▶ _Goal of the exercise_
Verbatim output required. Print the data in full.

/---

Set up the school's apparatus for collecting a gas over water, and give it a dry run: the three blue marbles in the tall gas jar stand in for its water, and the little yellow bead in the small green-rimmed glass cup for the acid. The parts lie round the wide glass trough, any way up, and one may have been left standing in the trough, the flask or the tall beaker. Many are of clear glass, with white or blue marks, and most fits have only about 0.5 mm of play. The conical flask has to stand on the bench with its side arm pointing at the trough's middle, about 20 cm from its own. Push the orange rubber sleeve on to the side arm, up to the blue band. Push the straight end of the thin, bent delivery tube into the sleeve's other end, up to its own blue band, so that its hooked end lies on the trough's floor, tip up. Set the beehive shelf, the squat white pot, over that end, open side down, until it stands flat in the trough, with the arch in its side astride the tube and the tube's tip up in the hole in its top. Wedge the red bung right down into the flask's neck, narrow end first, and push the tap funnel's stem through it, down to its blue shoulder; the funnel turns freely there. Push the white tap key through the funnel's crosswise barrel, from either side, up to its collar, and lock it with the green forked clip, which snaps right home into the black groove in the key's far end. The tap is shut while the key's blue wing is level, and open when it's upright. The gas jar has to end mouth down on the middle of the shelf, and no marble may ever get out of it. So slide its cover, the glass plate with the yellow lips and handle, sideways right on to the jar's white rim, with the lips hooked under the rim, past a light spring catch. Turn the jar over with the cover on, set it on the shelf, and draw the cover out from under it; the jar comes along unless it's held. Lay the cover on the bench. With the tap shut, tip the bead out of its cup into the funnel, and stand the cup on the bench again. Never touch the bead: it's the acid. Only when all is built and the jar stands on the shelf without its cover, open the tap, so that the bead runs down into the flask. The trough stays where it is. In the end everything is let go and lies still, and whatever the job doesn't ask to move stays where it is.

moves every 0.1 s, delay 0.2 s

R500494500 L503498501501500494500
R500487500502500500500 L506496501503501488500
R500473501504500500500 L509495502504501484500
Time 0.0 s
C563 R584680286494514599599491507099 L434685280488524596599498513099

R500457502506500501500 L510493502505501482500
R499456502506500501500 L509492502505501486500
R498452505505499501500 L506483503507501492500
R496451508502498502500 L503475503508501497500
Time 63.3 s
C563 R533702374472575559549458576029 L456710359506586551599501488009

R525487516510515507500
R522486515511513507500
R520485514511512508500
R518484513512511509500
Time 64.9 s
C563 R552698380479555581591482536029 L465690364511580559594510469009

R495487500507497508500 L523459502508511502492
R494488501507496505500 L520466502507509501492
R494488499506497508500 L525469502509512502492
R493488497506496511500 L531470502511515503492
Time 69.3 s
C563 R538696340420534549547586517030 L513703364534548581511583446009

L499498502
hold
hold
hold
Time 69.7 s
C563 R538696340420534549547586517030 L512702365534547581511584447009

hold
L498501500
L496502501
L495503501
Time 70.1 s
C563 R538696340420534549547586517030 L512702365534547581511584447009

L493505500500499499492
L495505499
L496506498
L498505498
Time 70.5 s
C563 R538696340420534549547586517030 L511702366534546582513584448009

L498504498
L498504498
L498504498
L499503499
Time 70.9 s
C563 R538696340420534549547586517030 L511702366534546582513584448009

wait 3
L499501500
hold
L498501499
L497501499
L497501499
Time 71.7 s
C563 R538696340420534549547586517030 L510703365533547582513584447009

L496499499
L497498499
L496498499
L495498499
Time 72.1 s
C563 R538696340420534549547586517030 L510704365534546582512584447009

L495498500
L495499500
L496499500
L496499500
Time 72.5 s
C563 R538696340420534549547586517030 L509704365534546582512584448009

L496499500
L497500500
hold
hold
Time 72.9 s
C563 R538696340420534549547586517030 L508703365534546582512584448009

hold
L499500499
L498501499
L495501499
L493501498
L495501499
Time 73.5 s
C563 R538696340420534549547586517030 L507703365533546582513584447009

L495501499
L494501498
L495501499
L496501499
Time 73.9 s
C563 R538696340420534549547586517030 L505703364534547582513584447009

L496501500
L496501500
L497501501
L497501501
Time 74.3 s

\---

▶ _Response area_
Set up the school's apparatus for collecting a gas over water, and give it a dry run: the three blue marbles in the tall gas jar stand in for its water, and the little yellow bead in the small green-rimmed glass cup for the acid. The parts lie round the wide glass trough, any way up, and one may have been left standing in the trough, the flask or the tall beaker. Many are of clear glass, with white or blue marks, and most fits have only about 0.5 mm of play. The conical flask has to stand on the bench with its side arm pointing at the trough's middle, about 20 cm from its own. Push the orange rubber sleeve on to the side arm, up to the blue band. Push the straight end of the thin, bent delivery tube into the sleeve's other end, up to its own blue band, so that its hooked end lies on the trough's floor, tip up. Set the beehive shelf, the squat white pot, over that end, open side down, until it stands flat in the trough, with the arch in its side astride the tube and the tube's tip up in the hole in its top. Wedge the red bung right down into the flask's neck, narrow end first, and push the tap funnel's stem through it, down to its blue shoulder; the funnel turns freely there. Push the white tap key through the funnel's crosswise barrel, from either side, up to its collar, and lock it with the green forked clip, which snaps right home into the black groove in the key's far end. The tap is shut while the key's blue wing is level, and open when it's upright. The gas jar has to end mouth down on the middle of the shelf, and no marble may ever get out of it. So slide its cover, the glass plate with the yellow lips and handle, sideways right on to the jar's white rim, with the lips hooked under the rim, past a light spring catch. Turn the jar over with the cover on, set it on the shelf, and draw the cover out from under it; the jar comes along unless it's held. Lay the cover on the bench. With the tap shut, tip the bead out of its cup into the funnel, and stand the cup on the bench again. Never touch the bead: it's the acid. Only when all is built and the jar stands on the shelf without its cover, open the tap, so that the bead runs down into the flask. The trough stays where it is. In the end everything is let go and lies still, and whatever the job doesn't ask to move stays where it is.

moves every 0.1 s, delay 0.2 s

R500494500 L503498501501500494500
R500487500502500500500 L506496501503501488500
R500473501504500500500 L509495502504501484500
Time 0.0 s
C563 R584680286494514599599491507099 L434685280488524596599498513099

R500457502506500501500 L510493502505501482500
R499456502506500501500 L509492502505501486500
R498452505505499501500 L506483503507501492500
R496451508502498502500 L503475503508501497500
Time 63.3 s
C563 R533702374472575559549458576029 L456710359506586551599501488009

R525487516510515507500
R522486515511513507500
R520485514511512508500
R518484513512511509500
Time 64.9 s
C563 R552698380479555581591482536029 L465690364511580559594510469009

R495487500507497508500 L523459502508511502492
R494488501507496505500 L520466502507509501492
R494488499506497508500 L525469502509512502492
R493488497506496511500 L531470502511515503492
Time 69.3 s
C563 R538696340420534549547586517030 L513703364534548581511583446009

L499498502
hold
hold
hold
Time 69.7 s
C563 R538696340420534549547586517030 L512702365534547581511584447009

hold
L498501500
L496502501
L495503501
Time 70.1 s
C563 R538696340420534549547586517030 L512702365534547581511584447009

L493505500500499499492
L495505499
L496506498
L498505498
Time 70.5 s
C563 R538696340420534549547586517030 L511702366534546582513584448009

L498504498
L498504498
L498504498
L499503499
Time 70.9 s
C563 R538696340420534549547586517030 L511702366534546582513584448009

wait 3
L499501500
hold
L498501499
L497501499
L497501499
Time 71.7 s
C563 R538696340420534549547586517030 L510703365533547582513584447009

L496499499
L497498499
L496498499
L495498499
Time 72.1 s
C563 R538696340420534549547586517030 L510704365534546582512584447009

L495498500
L495499500
L496499500
L496499500
Time 72.5 s
C563 R538696340420534549547586517030 L509704365534546582512584448009

L496499500
L497500500
hold
hold
Time 72.9 s
C563 R538696340420534549547586517030 L508703365534546582512584448009

hold
L499500499
L498501499
L495501499
L493501498
L495501499
Time 73.5 s
C563 R538696340420534549547586517030 L507703365533546582513584447009

L495501499
L494501498
L495501499
L496501499
Time 73.9 s
C563 R538696340420534549547586517030 L505703364534547582513584447009

L496501500
L496501500
L497501501
L497501501
Time 74.3 s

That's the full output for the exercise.